Politicians misspeak and confuse things all the time. But Trump has habitually taken that to a new level, packaging incorrect information in an air of certainty that would have his supporters believe just about anything. Call us old fashioned, but if you’re going to declare that someone is “weak and ineffective,” it might be good to actually know who they are.
He attempts to criticize and stoke fear about a rival Democratic politician, but cannot even get basic facts about that person correct. In his world, it doesn’t seem to matter if you know what you’re talking about, as long as your words are delivered confidently and absolutely. In other words: Speak loudly, and hope your falsehoods stick (our apologies to Teddy Roosevelt).
We know that Trump has been familiar with Mills for some time, given that he compared her to a dictator several years ago for how she managed the state’s economic reopening during the COVID-19 pandemic. But for all his over-the-top language about Mills, he seems to lack a basic understanding about who she is.
Setting aside the apparent misogyny of a default assumption that leaders are men, if Trump doesn’t know or remember that Maine’s governor is a woman, what else doesn’t he know or remember? Plenty, it turns out.
As just one example, he falsely insisted during the call on Monday that Mills wants to “resettle 75,000 migrants into Maine.” That claim, as we’ve explained here previously, is a blatant misrepresentation of a state goal to grow Maine’s workforce by 75,000 people over 10 years. Those 75,000 new people would almost surely include immigrants from other countries, but would also include Mainers joining the workforce for the first time, Mainers returning to the workforce or people moving here from other states.
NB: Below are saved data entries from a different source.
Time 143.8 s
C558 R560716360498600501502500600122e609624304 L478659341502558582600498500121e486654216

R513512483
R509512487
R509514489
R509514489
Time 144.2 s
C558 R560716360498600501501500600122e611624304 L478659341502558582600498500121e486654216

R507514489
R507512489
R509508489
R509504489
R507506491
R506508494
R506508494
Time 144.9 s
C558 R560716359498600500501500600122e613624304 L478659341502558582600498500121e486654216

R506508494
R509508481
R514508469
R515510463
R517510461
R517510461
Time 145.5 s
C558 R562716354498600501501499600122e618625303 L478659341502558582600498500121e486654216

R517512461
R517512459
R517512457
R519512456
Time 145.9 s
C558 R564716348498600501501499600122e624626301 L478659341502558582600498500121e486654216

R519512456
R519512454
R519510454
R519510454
The attempts to conflate this number with migrant resettlement, now echoed by Trump, use a real number to manufacture a false critique.
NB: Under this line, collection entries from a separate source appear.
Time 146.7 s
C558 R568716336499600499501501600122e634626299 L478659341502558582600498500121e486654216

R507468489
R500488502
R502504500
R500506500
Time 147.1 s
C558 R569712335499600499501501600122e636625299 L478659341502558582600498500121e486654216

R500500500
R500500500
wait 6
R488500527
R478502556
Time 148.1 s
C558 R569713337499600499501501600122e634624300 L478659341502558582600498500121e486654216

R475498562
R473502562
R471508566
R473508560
On this call and on the campaign trail, Trump piles falsehoods and ignorance on top of each other, and shrouds them with a relentless confidence that would have you believe him without question. His mistakes and misrepresentations on this call with Maine supporters should stand as an insightful if unsurprising peek behind the Trump curtain. In his world, it doesn’t matter if you’re accurate, it just matters how loudly and confidently you can declare something.
But here in the real world, the world that we must share and shape together, accuracy should still matter. It should matter if someone has a command of basic facts, especially if they want to be commander in chief.